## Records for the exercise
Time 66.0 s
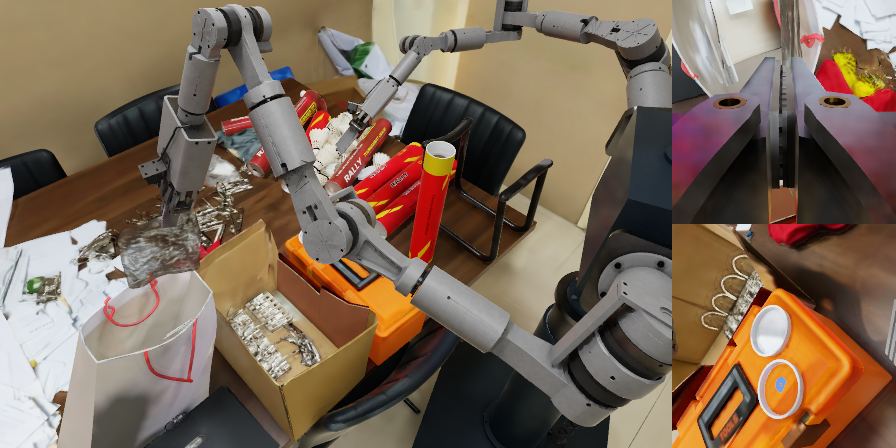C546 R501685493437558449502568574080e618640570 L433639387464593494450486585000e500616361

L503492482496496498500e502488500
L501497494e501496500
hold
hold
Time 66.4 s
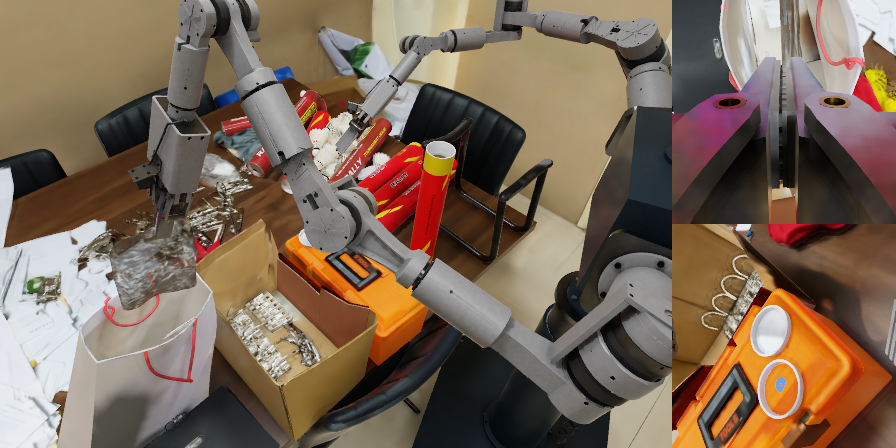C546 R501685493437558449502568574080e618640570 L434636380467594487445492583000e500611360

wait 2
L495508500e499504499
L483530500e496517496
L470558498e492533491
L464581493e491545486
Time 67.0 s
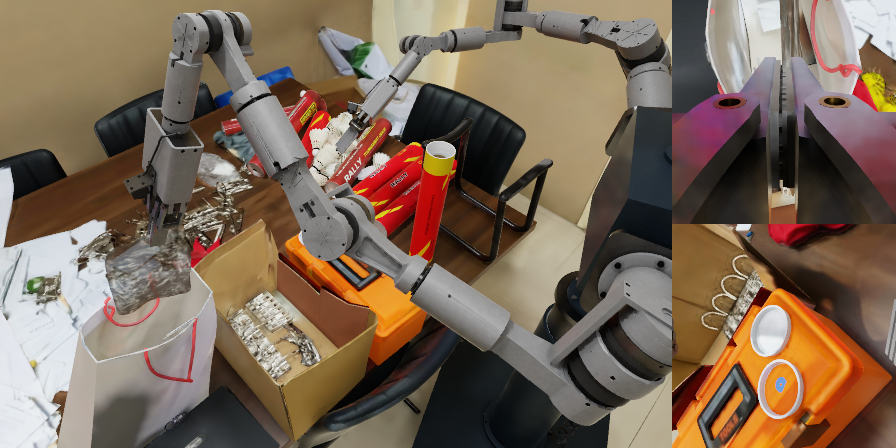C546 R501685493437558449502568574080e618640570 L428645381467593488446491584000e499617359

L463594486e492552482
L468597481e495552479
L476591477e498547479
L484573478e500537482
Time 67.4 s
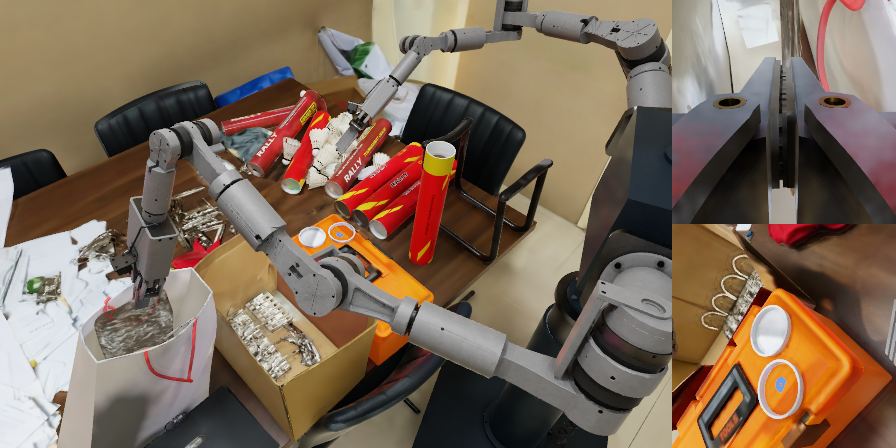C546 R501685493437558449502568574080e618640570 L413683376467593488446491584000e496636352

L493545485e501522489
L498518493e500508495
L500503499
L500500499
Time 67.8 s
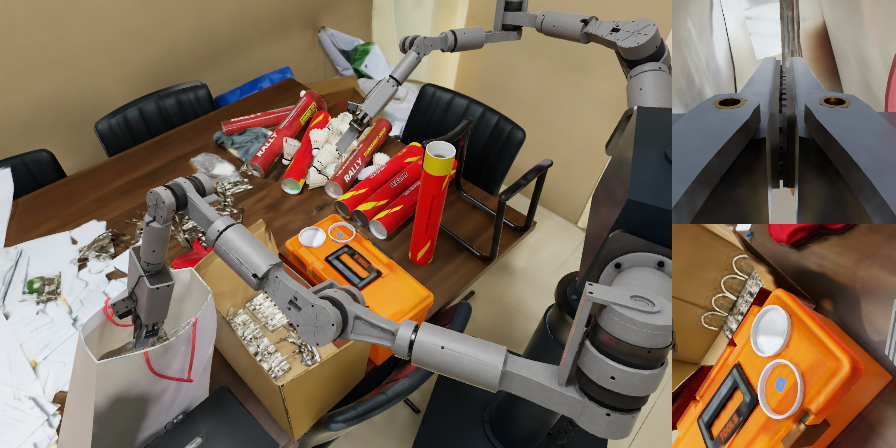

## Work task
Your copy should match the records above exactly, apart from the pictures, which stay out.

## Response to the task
Time 66.0 s
C546 R501685493437558449502568574080e618640570 L433639387464593494450486585000e500616361

L503492482496496498500e502488500
L501497494e501496500
hold
hold
Time 66.4 s
C546 R501685493437558449502568574080e618640570 L434636380467594487445492583000e500611360

wait 2
L495508500e499504499
L483530500e496517496
L470558498e492533491
L464581493e491545486
Time 67.0 s
C546 R501685493437558449502568574080e618640570 L428645381467593488446491584000e499617359

L463594486e492552482
L468597481e495552479
L476591477e498547479
L484573478e500537482
Time 67.4 s
C546 R501685493437558449502568574080e618640570 L413683376467593488446491584000e496636352

L493545485e501522489
L498518493e500508495
L500503499
L500500499
Time 67.8 s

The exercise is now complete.